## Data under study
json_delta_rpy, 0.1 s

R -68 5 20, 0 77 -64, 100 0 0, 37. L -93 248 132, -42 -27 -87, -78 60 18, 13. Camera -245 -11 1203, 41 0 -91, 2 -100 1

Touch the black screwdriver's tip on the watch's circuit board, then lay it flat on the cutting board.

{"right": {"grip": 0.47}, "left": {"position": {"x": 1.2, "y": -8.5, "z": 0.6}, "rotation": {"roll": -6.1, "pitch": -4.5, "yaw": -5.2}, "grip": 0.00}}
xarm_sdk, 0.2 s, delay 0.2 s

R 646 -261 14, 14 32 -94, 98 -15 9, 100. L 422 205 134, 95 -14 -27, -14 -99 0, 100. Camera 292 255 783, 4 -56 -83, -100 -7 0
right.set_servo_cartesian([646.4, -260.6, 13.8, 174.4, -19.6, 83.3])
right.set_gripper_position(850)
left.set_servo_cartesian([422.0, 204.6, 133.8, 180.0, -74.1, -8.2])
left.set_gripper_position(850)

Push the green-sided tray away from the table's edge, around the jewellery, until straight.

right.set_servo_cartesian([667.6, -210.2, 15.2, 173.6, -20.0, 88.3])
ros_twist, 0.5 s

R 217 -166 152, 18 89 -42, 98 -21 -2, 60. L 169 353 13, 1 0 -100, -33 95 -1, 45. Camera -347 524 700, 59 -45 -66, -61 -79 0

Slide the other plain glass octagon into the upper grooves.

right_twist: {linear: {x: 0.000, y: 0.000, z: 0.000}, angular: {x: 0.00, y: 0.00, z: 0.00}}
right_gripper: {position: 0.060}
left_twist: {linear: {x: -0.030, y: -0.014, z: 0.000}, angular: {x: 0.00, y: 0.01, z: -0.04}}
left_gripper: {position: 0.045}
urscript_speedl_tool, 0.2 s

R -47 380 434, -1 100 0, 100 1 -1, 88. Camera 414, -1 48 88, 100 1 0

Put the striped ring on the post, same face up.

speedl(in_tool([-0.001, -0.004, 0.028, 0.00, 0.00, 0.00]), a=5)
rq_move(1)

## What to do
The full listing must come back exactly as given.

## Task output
json_delta_rpy, 0.1 s

R -68 5 20, 0 77 -64, 100 0 0, 37. L -93 248 132, -42 -27 -87, -78 60 18, 13. Camera -245 -11 1203, 41 0 -91, 2 -100 1

Touch the black screwdriver's tip on the watch's circuit board, then lay it flat on the cutting board.

{"right": {"grip": 0.47}, "left": {"position": {"x": 1.2, "y": -8.5, "z": 0.6}, "rotation": {"roll": -6.1, "pitch": -4.5, "yaw": -5.2}, "grip": 0.00}}
xarm_sdk, 0.2 s, delay 0.2 s

R 646 -261 14, 14 32 -94, 98 -15 9, 100. L 422 205 134, 95 -14 -27, -14 -99 0, 100. Camera 292 255 783, 4 -56 -83, -100 -7 0
right.set_servo_cartesian([646.4, -260.6, 13.8, 174.4, -19.6, 83.3])
right.set_gripper_position(850)
left.set_servo_cartesian([422.0, 204.6, 133.8, 180.0, -74.1, -8.2])
left.set_gripper_position(850)

Push the green-sided tray away from the table's edge, around the jewellery, until straight.

right.set_servo_cartesian([667.6, -210.2, 15.2, 173.6, -20.0, 88.3])
ros_twist, 0.5 s

R 217 -166 152, 18 89 -42, 98 -21 -2, 60. L 169 353 13, 1 0 -100, -33 95 -1, 45. Camera -347 524 700, 59 -45 -66, -61 -79 0

Slide the other plain glass octagon into the upper grooves.

right_twist: {linear: {x: 0.000, y: 0.000, z: 0.000}, angular: {x: 0.00, y: 0.00, z: 0.00}}
right_gripper: {position: 0.060}
left_twist: {linear: {x: -0.030, y: -0.014, z: 0.000}, angular: {x: 0.00, y: 0.01, z: -0.04}}
left_gripper: {position: 0.045}
urscript_speedl_tool, 0.2 s

R -47 380 434, -1 100 0, 100 1 -1, 88. Camera 414, -1 48 88, 100 1 0

Put the striped ring on the post, same face up.

speedl(in_tool([-0.001, -0.004, 0.028, 0.00, 0.00, 0.00]), a=5)
rq_move(1)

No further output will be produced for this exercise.